Ron, fearful of the mention of spiders, looked to his left and saw a spider sitting down on the chair. Mary Sue immediately placed it outside of the window because she ain't not been being afraid o' no spiders.
Neverill continued, "And the dish ran away with the spoon."
"Hey, isn't that a line from a muggle nursery-rhyme? In fact, weren't both the lines he's said muggle rhymes?" asked Ron suspiciously.
"Maybe, but I don't think that's the point," answered Hermione, as she watched the dish which had contained her piece of chocolate-ice-cream-cake run away with the spoon which she had been using to eat the cake. "He seems to know what he's talking about. Perhaps we should listen to him."
However, beefor Nerveill could continue, Collllin Creeeeevey also adopted a prophetic trance and spoke out in a voice which made it quite clear that he was prophesying.
He said, "The dog will chase its tail."
Neville opined, "The cheese will soon be found."
Colin uttered, "The thing you are dreading will very nearly come to pass."
Neville said, "Wait, what?" although it was clear that he was still prophesying.
"It will nearly come to pass. The thing they're dreading," repeated Colin slowly.
"Er. Are you sure?" asked Neville prophetically.

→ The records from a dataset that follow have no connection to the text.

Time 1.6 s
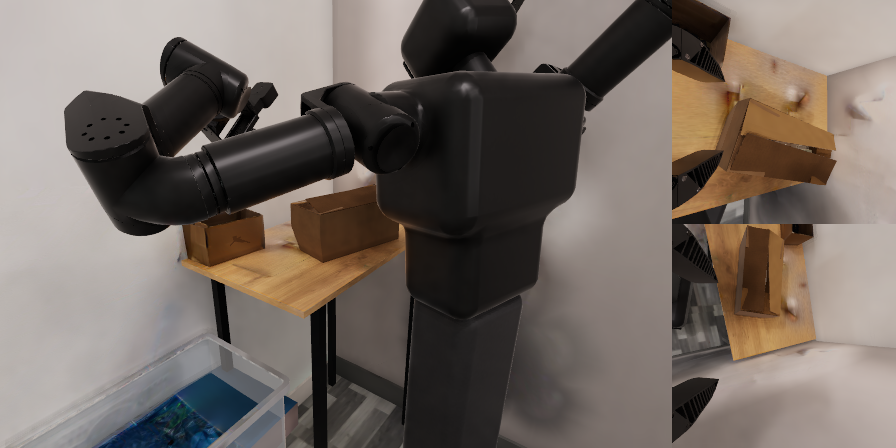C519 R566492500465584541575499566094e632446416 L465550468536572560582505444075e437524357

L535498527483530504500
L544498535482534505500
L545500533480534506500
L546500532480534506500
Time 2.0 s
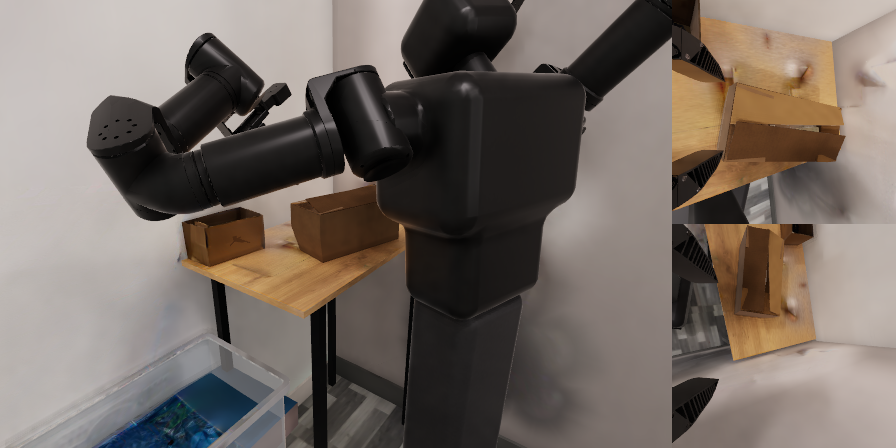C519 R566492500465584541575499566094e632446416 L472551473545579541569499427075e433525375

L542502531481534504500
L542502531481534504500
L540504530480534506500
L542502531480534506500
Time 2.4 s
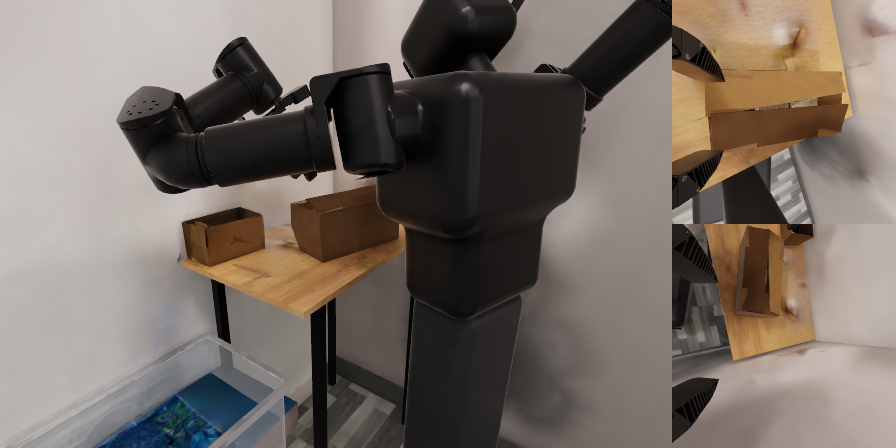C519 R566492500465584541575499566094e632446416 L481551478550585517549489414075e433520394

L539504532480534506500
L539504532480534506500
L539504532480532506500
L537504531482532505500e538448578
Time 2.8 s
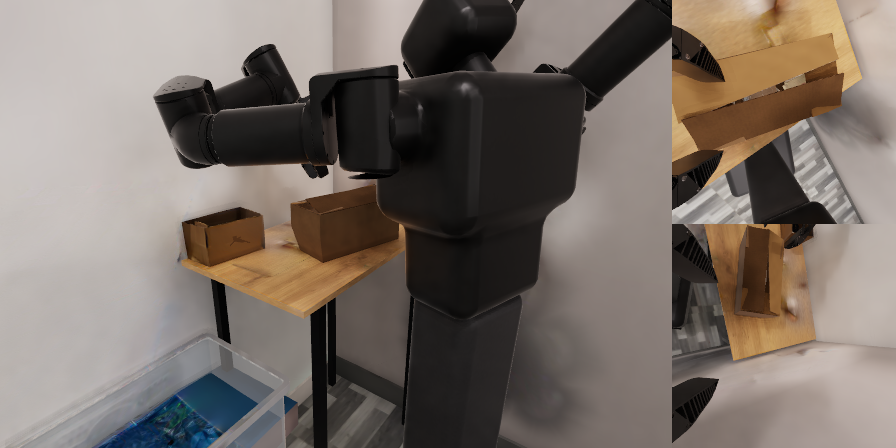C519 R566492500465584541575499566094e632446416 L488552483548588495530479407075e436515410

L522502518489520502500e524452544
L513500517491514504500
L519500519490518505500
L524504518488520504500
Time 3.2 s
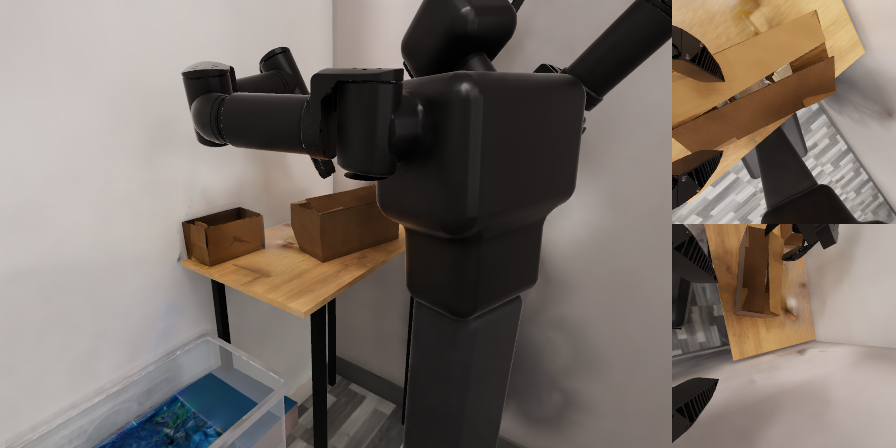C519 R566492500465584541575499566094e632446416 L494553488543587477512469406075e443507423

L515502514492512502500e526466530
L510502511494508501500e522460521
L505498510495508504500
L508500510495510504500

"Perhaps we should have a conference?" prophesied Colin.
After conferring in prophetic whispers for several moments, Nevisle and Colin returned with a conclusive prophesy which they spoke together in unison. "We have agreed that: Enemies are not friends. Friends are not tulips. Death is rather unlike sausage. The cheese may never be found after all. Colin was right about the thing about the dog, though, so watch for it. Oh, and one more bit: The lion will step on the rat but will then be bitten by the snake. But everything will be all right though, because Ron Weasley will save the day once Hermione works the Mary-Sue problem out."
At this, the two seers woke from their trances. The other inhabitants of the common-room, who had been politely attentive while the prophesying had been going on, burst into exited whispers, trying to figure out just what the prophecies might mean.
"What did you think?" asked Ron, once he was finished.
"Not bad. Although you certainly used the word 'prophecy' and relatd forms a lot," said Hermione.
"True, but that's what fanfiction writers do. If they find a word they like, they stick to it to the end," said Ron.
"Too true," agreed Hermione.
With that, Hermione got up and offered the seat to Ginny so she could write the ending author's note.
A/N: Right then. So, almost certainly next chapter will include a DADA class. I can also exclusively reveal that it will include appearances from: The number 76, another button, several trout, and possibly a grapefruit if you all behave yourselves well. The chocolate seemed to go over well last time, so we'll give chocolate frogs to anyone who reviews this chatper.
A/N from Gryffindor777: All right, admittedly this chapter is shorter than... certain other chapters. But, once again, I'm about to lose concentration as I also updated my sixth year fic tonight, and keeping the chapter this length is the only way it's going to get uploaded tonight. Oh, by the way, I'm very excited by the fact that the hit counters are now free-services, 'cause I've always wondered how many people are actually reading my stuff, but I never could convince myself to actually pay to find out. So, yay to fanfiction dot net!